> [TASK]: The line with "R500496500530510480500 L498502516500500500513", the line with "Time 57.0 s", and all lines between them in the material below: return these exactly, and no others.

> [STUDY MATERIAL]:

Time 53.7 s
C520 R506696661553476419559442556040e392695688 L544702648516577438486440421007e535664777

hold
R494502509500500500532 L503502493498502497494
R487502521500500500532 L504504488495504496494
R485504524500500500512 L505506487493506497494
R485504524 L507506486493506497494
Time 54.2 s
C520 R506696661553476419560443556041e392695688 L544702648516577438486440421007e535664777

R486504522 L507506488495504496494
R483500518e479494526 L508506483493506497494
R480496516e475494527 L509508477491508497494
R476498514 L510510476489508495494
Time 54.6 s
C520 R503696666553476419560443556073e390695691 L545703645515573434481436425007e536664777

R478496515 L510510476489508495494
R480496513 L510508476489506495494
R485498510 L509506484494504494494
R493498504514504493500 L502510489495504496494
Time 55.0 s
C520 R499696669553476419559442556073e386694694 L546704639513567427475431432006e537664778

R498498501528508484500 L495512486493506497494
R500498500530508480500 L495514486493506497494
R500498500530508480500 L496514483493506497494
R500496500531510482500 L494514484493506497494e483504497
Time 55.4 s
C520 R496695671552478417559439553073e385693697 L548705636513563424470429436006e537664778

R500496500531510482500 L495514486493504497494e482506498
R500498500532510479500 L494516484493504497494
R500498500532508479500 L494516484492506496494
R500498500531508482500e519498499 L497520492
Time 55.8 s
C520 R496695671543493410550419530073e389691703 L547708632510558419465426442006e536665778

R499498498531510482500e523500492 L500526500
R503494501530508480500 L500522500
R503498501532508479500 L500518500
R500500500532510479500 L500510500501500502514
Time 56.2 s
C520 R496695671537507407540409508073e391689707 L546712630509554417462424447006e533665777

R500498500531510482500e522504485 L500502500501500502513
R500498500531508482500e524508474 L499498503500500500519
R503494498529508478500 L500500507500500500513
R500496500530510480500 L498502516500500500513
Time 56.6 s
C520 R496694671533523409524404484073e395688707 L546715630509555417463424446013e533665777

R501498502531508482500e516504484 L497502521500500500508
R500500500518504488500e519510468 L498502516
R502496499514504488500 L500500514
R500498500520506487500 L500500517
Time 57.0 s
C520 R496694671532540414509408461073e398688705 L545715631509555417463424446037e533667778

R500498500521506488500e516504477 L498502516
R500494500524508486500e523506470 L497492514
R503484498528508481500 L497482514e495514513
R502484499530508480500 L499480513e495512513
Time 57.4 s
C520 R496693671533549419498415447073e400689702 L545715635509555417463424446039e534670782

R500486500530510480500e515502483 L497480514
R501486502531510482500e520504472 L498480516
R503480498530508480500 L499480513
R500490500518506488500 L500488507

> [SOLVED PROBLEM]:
R500496500530510480500 L498502516500500500513
Time 56.6 s
C520 R496694671533523409524404484073e395688707 L546715630509555417463424446013e533665777

R501498502531508482500e516504484 L497502521500500500508
R500500500518504488500e519510468 L498502516
R502496499514504488500 L500500514
R500498500520506487500 L500500517
Time 57.0 s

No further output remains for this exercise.